Show that $\int_0^{\pi/3}\arccos(2\sin^2 x-\cos x)\mathrm dx=\frac{\pi^2}{5}$

Question

There is numerical evidence that $I=\int_0^{\pi/3}\arccos(2\sin^2 x-\cos x)\mathrm dx=\frac{\pi^2}{5}$. How can this be proved?

I was trying to answer another question, and I got it down to this integral. I tried integration by parts, substitution and Maclaurin series, but it seems that this integral requires more advanced techniques. Wolfram does not evaluate the indefinite integral.

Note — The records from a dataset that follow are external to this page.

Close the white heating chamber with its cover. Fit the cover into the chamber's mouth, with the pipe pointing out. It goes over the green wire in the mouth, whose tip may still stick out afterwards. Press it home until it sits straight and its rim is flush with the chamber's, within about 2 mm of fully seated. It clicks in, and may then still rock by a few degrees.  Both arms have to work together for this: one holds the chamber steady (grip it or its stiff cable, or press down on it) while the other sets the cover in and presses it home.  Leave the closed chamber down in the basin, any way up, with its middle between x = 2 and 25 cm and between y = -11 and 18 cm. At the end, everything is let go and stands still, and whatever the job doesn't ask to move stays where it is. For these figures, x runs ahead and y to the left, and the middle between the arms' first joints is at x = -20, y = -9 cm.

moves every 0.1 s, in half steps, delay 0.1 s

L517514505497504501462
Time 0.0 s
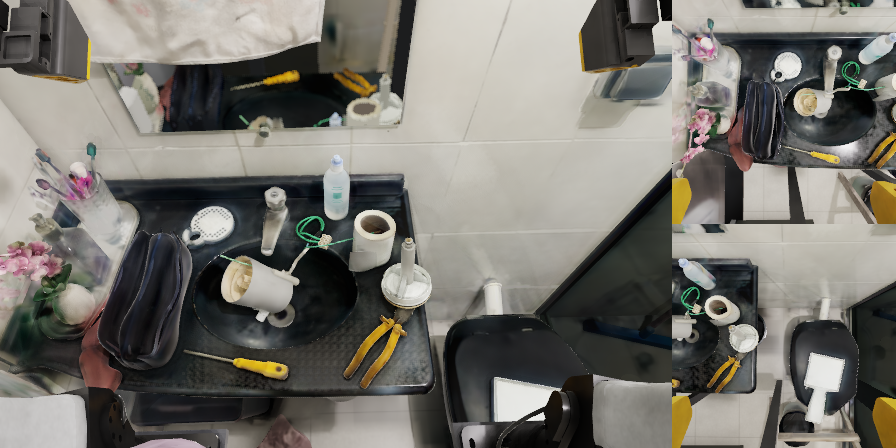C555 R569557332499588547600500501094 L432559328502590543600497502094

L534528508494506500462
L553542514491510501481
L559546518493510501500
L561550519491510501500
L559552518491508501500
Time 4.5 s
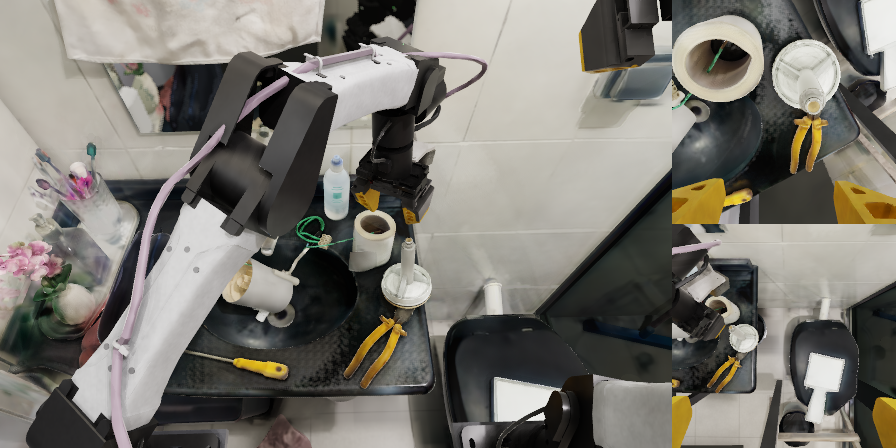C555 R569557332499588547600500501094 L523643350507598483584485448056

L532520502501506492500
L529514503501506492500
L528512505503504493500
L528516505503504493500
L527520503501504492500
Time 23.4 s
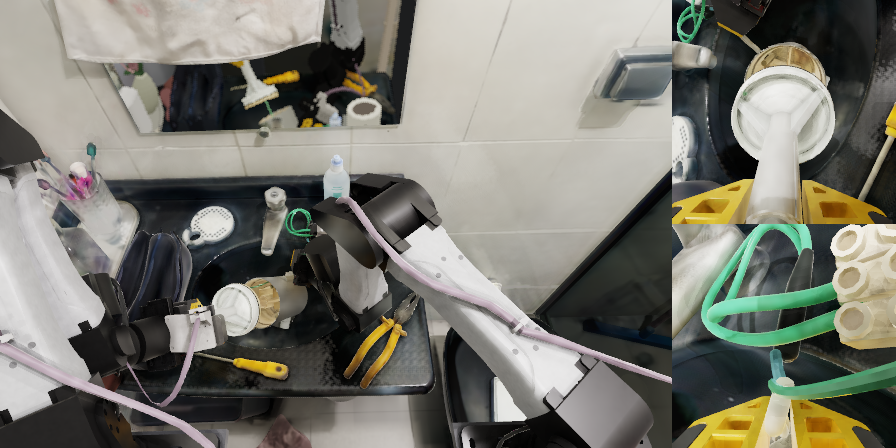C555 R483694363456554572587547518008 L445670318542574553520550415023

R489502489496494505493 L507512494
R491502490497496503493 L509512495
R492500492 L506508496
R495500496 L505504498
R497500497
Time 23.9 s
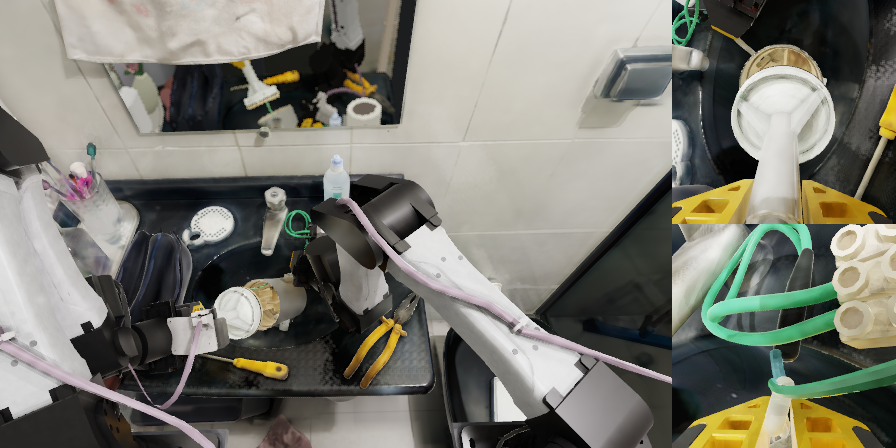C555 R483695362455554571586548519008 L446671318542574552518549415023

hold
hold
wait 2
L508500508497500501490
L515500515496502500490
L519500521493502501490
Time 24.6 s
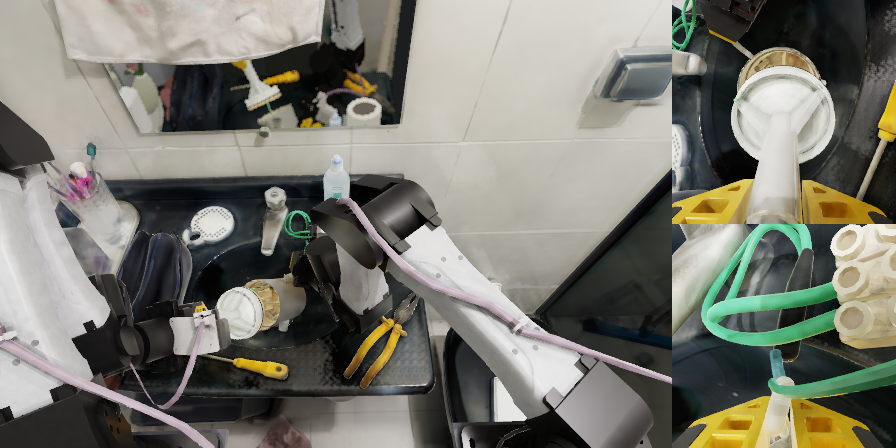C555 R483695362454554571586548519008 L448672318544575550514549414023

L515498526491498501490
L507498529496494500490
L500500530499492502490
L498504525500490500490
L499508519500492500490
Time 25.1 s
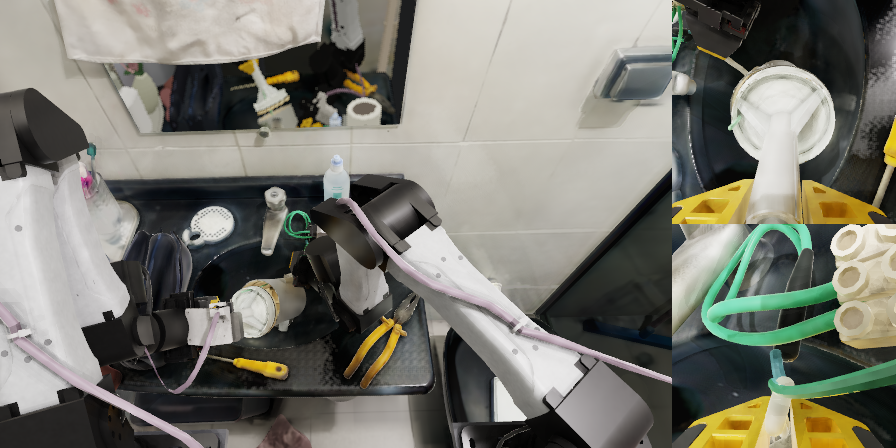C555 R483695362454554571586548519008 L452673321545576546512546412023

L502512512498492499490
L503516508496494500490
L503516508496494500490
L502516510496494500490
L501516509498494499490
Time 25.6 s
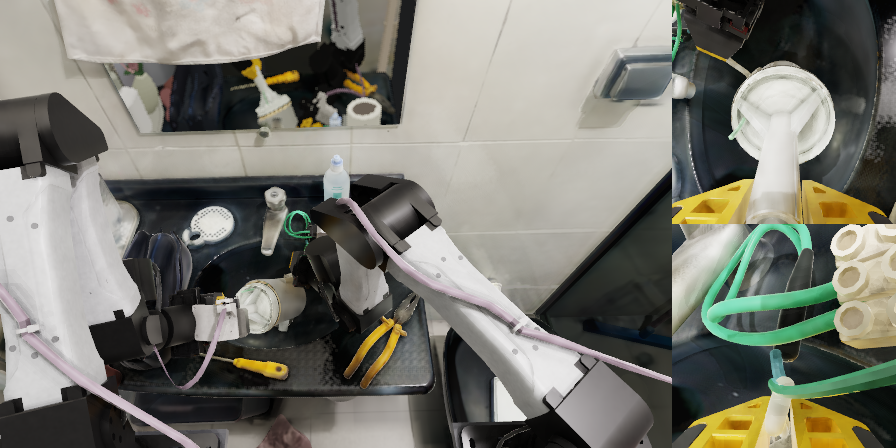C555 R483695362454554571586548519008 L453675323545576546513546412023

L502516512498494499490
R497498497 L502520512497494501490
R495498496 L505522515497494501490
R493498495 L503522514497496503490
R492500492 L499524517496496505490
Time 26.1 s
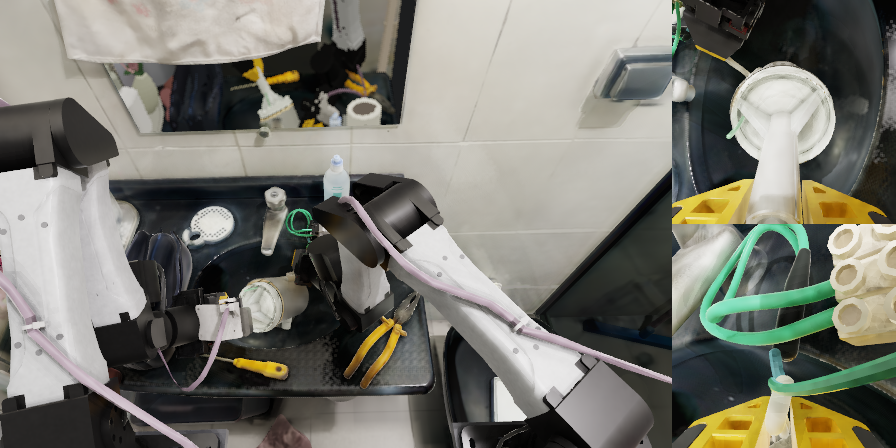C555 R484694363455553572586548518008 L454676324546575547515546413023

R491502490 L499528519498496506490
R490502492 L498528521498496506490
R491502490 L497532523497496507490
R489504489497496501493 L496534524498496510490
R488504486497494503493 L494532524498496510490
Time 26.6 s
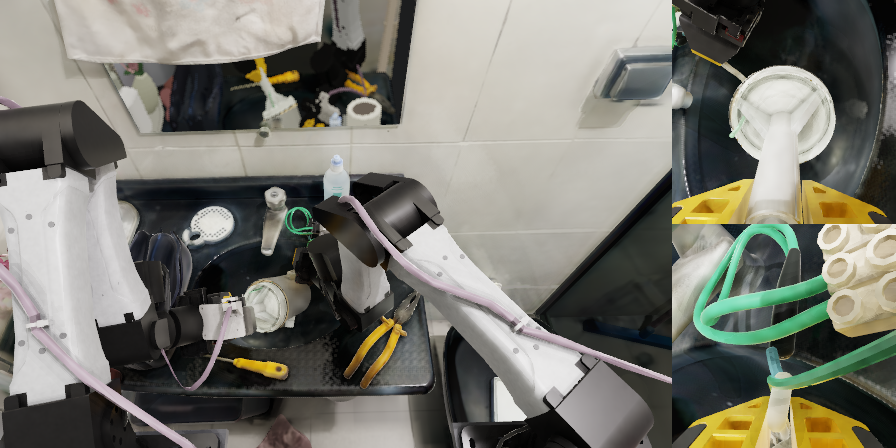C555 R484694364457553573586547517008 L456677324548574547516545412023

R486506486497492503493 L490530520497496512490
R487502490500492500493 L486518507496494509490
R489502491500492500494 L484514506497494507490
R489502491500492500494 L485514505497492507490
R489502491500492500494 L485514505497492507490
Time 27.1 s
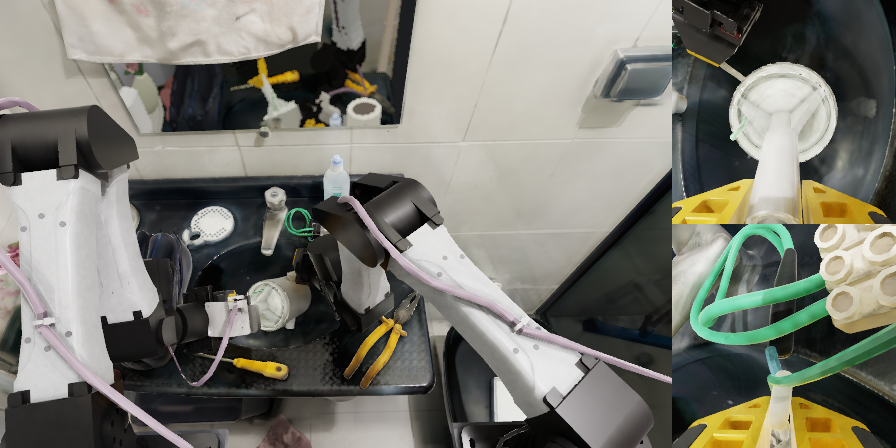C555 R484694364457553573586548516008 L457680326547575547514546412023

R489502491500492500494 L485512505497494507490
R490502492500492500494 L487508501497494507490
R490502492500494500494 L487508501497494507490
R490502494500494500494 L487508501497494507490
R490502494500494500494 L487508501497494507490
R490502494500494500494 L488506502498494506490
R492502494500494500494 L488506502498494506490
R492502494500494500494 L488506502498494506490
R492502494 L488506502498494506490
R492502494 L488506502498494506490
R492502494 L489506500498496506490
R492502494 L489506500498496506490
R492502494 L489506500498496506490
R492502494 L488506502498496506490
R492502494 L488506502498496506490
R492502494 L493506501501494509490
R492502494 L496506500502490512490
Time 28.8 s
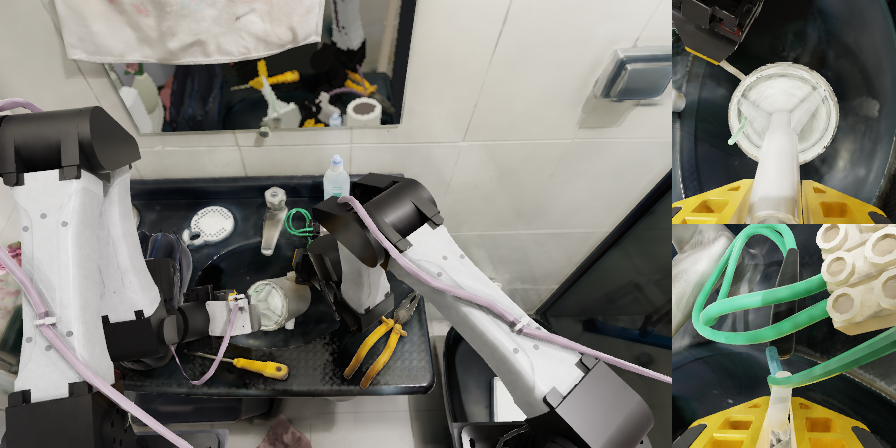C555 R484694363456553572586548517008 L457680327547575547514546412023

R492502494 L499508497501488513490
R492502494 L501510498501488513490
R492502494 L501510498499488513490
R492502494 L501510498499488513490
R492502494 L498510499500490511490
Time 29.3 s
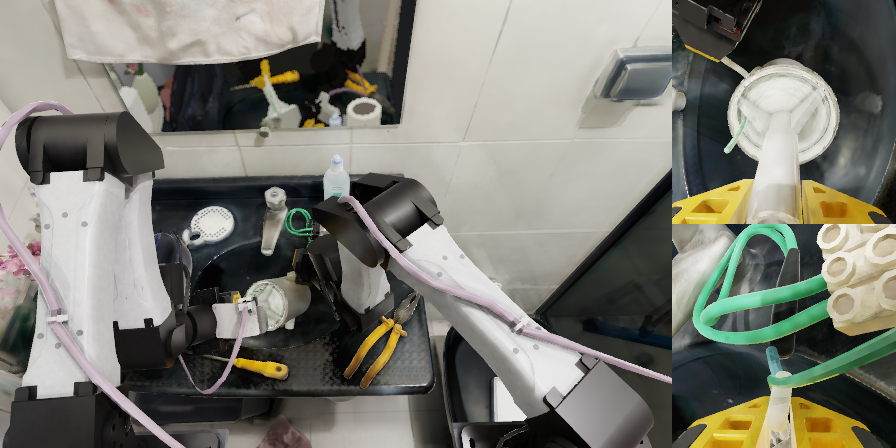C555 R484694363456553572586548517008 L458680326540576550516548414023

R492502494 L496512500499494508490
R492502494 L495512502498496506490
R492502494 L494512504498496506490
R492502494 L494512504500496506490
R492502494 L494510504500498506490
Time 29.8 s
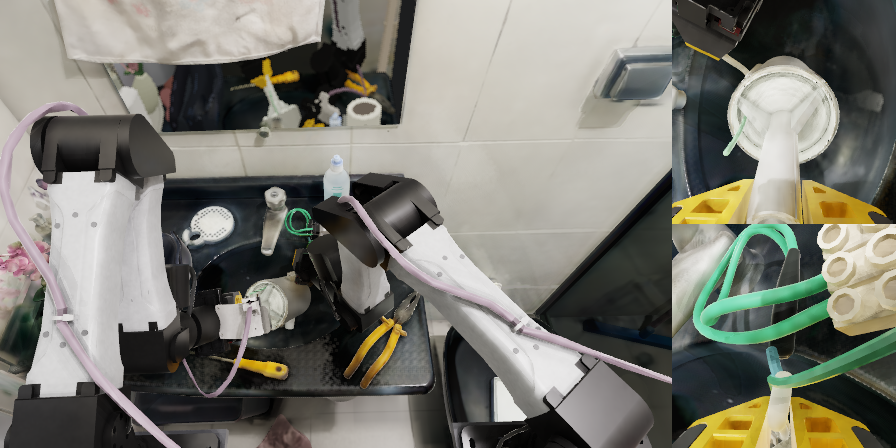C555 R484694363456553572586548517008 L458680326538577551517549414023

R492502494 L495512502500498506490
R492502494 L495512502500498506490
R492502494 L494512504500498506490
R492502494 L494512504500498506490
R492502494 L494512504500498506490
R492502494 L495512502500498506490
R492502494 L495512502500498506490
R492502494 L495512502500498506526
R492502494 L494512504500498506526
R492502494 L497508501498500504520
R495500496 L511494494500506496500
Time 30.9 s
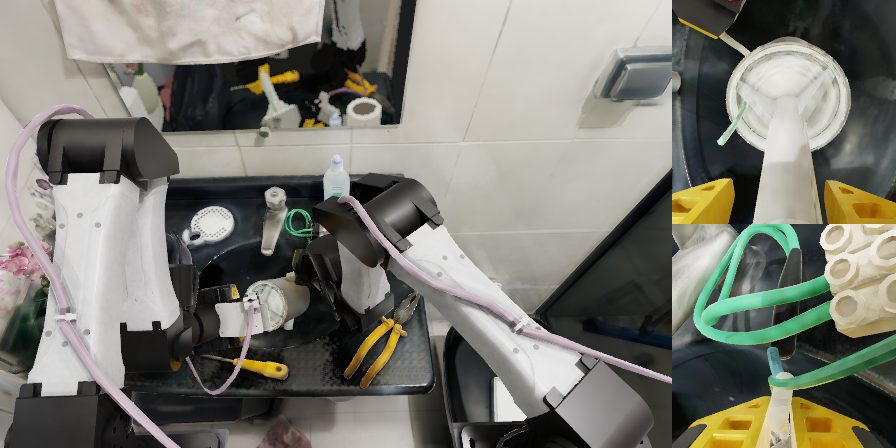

Here is the graph of $y=\arccos(2\sin^2 x-\cos x)$ for $0\le x\le \frac{\pi}{3}$. It intersects the axes at $(\frac{\pi}{3},0)$ and $(0,\pi)$.

Not sure if this helps, but apparently we also have $\int_0^{\pi/3}\arccos^{\color{red}{2}}(2\sin^2 x-\cos x)\mathrm dx=\frac{19\pi^3}{135}$.

Answer 1

$$\int_0^\frac{\pi}{3}\arccos(2\sin^2 x-\cos x)dx\overset{\large \tan\frac{x}{2}\to x}=2\int_0^\frac{1}{\sqrt 3}\frac{\arccos\left(\frac{-1+8x^2+x^4}{(1+x^2)^2}\right)}{1+x^2}dx$$

$$=4\int_0^\frac{1}{\sqrt 3} \frac{\arctan\left(\frac{1}{x}\sqrt{\frac{1-3x^2}{5+x^2}}\right)}{1+x^2}dx\overset{\large \frac{1}{x}\to\sqrt x}=2\int_3^\infty \frac{\arctan \left(\sqrt x\sqrt{\frac{x-3}{5x+1}}\right)}{\sqrt{x}(1+x)}dx$$

$$\overset{\large \frac{x-3}{5x+1}\to x}=8\int_0^\frac{1}{5} \frac{1}{(1-x)(1-5x)} \frac{\arctan\left(\sqrt x \sqrt{\frac{3+x}{1-5x}}\right)}{\sqrt{\frac{3+x}{1-5x}}} dx$$

$$=8\int_0^\frac{1}{5} \frac{1}{(1-x)(1-5x)} \left(\int_0^{\sqrt x} \frac{1}{1+\frac{3+x}{1-5x}y^2}dy\right)dx$$

$$=8\int_0^\frac{1}{\sqrt 5}\int_{y^2}^\frac{1}{5} \frac{1}{1-x} \frac{1}{(1+3y^2)-(5-y^2)x}dxdy=2\int_0^\frac{1}{\sqrt 5} \frac{\ln\left(\frac{1-y^2}{4y^2}\right)}{1-y^2}dy$$

$$\overset{y\to\frac{1-y}{1+y}}=\int_{\large\frac{1}{\phi^2}}^1 \frac{\ln\left(\large \frac{y}{(1-y)^2}\right)}{y}dy=2 \operatorname{Li}_2(1)-2\operatorname{Li}_2\left(\frac{1}{\phi^2}\right)-2\ln^2\phi=\boxed{\frac{\pi^2}{5}}$$

---

$$\operatorname{Li}_2(1)=\frac{\pi^2}{6},\quad \operatorname{Li}_2\left(\frac{1}{\phi^2}\right) = \frac{\pi^2}{15}-\ln^2\phi,\quad \phi=\frac{1+\sqrt 5}{2}$$

Answer 2

Too long for a comment. This is only a partial answer, but I believe it may help in some manner.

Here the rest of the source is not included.